一種軟骨組織工程修復支架及其制備方法與流程

本發明涉及一種軟骨組織工程修復支架及其制備方法。

背景技術：

軟骨組織工程是一種采用組織工程學方法構建軟骨組織的技術。軟骨組織工程的核心要素包括種子細胞、軟骨組織工程修復支架和生長因子。

軟骨組織工程修復支架能夠提供三維空間結構，有利于細胞的黏附、增殖，為細胞的生長提供良好的生長環境，通常將組織工程修復支架置于骨軟骨缺損區，用于缺損的填充修補，來促進軟骨組織和軟骨下骨的再生修復。常用的組織工程修復支架主要采用天然生物支架材料制備而成，其不僅能夠促進正常細胞外基質的生成及重塑，且在生物相容性、生物降解及成軟骨分化(即軟骨誘導能力)方面具有不可比擬的優勢。

生長因子可以調控軟骨細胞基質的合成、代謝以及軟骨形成。生長因子的緩釋是治療骨性關節炎中恢復關節軟骨功能的一個重要組成部分。在組織修復時必須考慮生物活性因子的類型，釋放的方法，時間和空間釋放所需達到的效果。而從促進軟骨修復的生長因子的研究現狀來看，多種生長因子共同釋放難以完全超越單一生長因子釋放的優勢在于需要改進生長因子在促軟骨再生過程中隨時間變化的表達。人們開始認識到，生長因子在空間和時間的精確調控緩釋方式應該可以引起更好的治療效果。

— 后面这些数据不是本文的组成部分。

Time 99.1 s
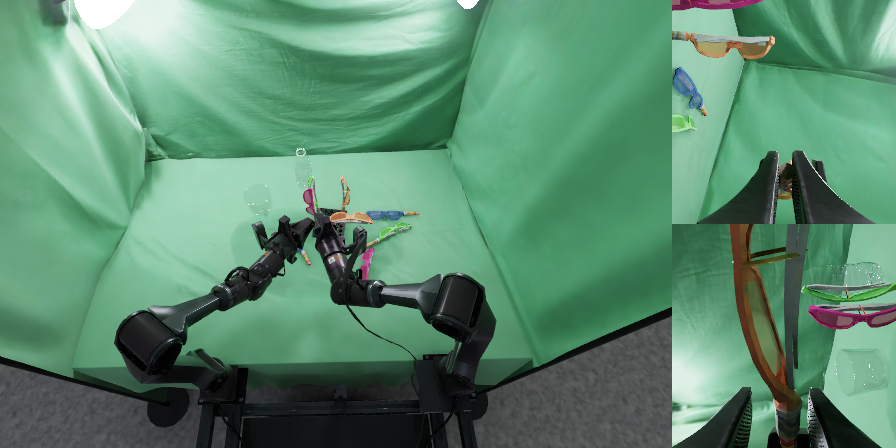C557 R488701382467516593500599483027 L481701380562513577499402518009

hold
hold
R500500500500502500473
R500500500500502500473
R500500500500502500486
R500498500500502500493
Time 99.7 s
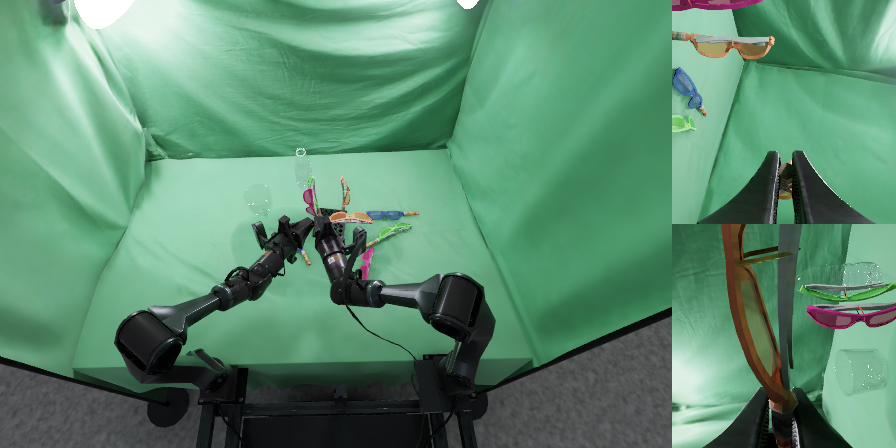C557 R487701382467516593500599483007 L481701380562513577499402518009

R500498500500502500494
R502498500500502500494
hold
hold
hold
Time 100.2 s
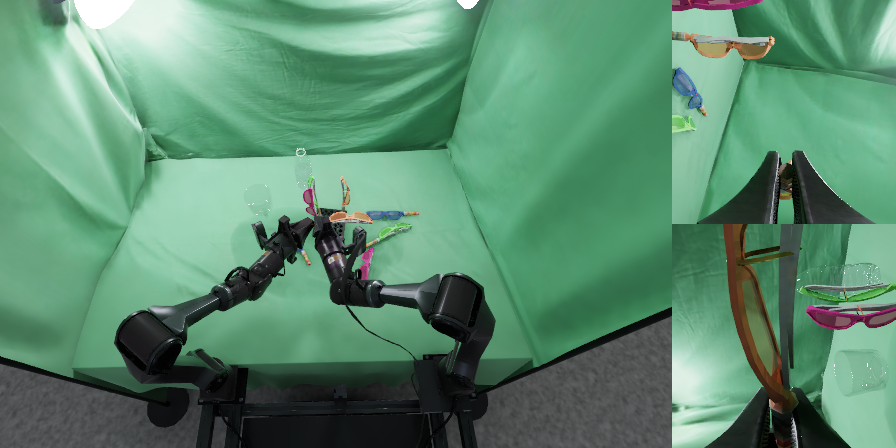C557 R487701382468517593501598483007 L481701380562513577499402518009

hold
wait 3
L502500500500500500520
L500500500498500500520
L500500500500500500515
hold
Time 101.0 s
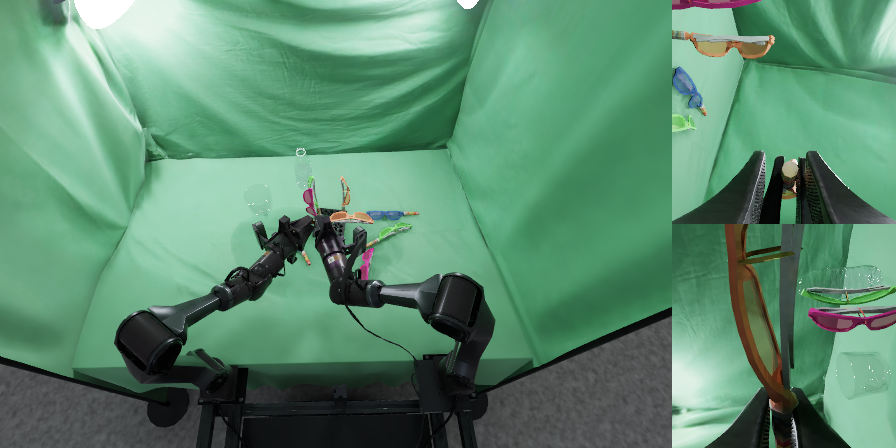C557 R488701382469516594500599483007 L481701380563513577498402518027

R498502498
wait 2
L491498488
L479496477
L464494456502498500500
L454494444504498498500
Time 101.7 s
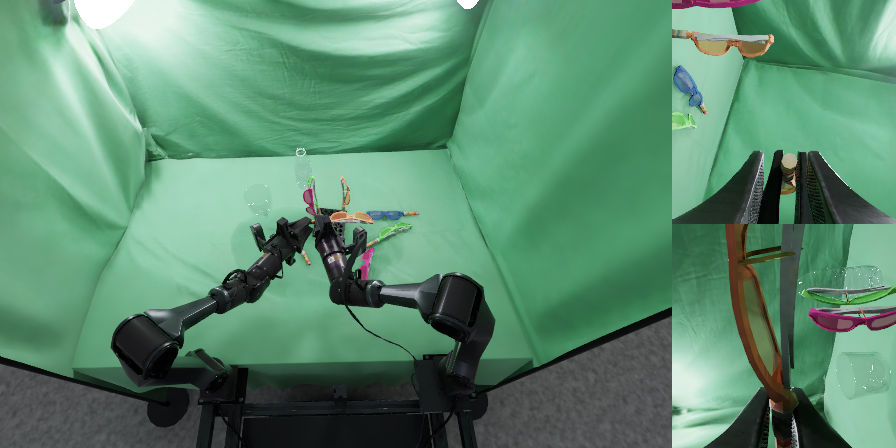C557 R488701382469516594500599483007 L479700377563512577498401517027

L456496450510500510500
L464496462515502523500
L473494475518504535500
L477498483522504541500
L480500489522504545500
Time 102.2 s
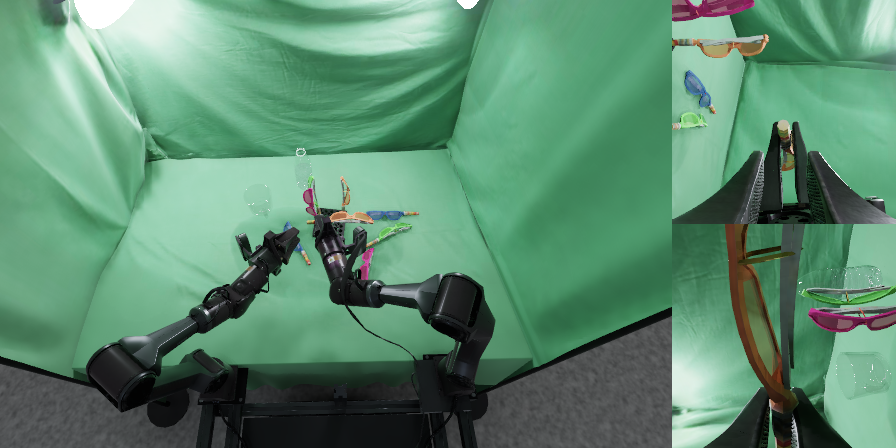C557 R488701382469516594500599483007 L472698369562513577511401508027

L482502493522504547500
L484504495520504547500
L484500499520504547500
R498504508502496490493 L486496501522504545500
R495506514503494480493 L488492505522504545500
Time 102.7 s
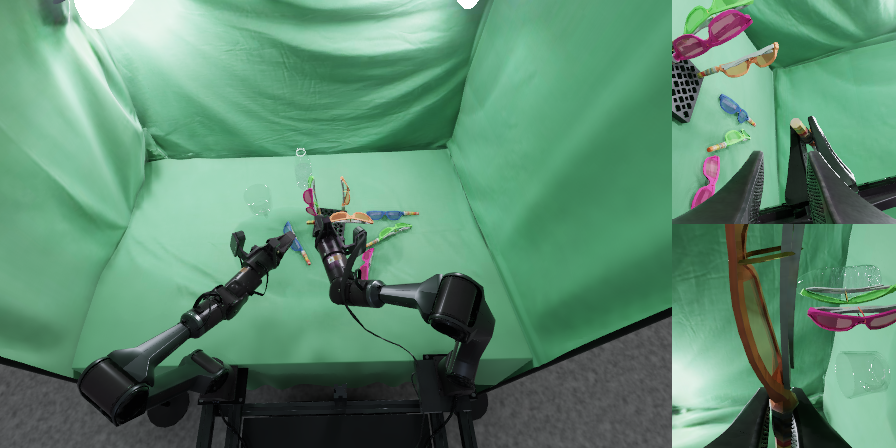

類似的利用乙酸-羥基乙酸共聚物(plga)微球不同共聚合物比例和微球直徑尺寸能夠達到多重突發釋放的方式已經在硫酸軟骨素治療骨性關節炎中應用。最近一項研究聯合類似聚丙烯腈預氧化纖維(opf)的復合材料，使用胰島素樣生長因子(insulin-likegrowthfactor，igf)中的igf-1和轉錄生長因子-β3(transfrominggrowthfactorβ3，tgf-β3在骨軟骨缺損部位聯合釋放進行組織修復，通過改變生長因子釋放動力學變化從而促進骨軟骨缺損區的修復。先前的研究已經證明軟骨細胞自身修復的能力，在損傷后的急性恢復其自身能夠增加內源性生長因子的表達。初始階段細胞內tgf-β1和igf-1增加表明自分泌和旁分泌的代謝的刺激，而后期通過持續增加tgf-β1的表達維持修復過程。這種釋放方式組合可以看作是一種軟骨修復控制下的生長因子釋放策略。

聚磷腈是一種醫用合成高分子材料，具有很好的生物相容性，可在大范圍內形成性能不同的共聚物藥物微球，可提高藥物的穩定性，實現藥物控釋或緩釋，具有很好的操作性，且無毒副作用。

技術實現要素：

本發明的目的在于提供一種可緩釋生長因子的軟骨組織工程修復支架及其制備方法。

第一方面，本發明提供了一種軟骨組織工程修復支架，包括：

多孔支架本體和附著在所述多孔支架上的包載有生長因子的聚磷腈微球。

優選地，所述多孔支架本體由生物天然材料制成。

更優選地，所述生物天然材料包括：蠶絲蛋白、纖維蛋白、膠原蛋白、明膠、瓊脂糖、藻酸鹽、透明質酸和殼聚糖中的至少一種。

優選地，所述多孔支架本體為脫鈣骨基質。

具體地，所述生長因子為轉錄生長因子-β、骨形態發生蛋白、胰島素樣生長因子、成纖維細胞生長因子、血小板源性生長因子和血管內皮生長因子中的至少一種。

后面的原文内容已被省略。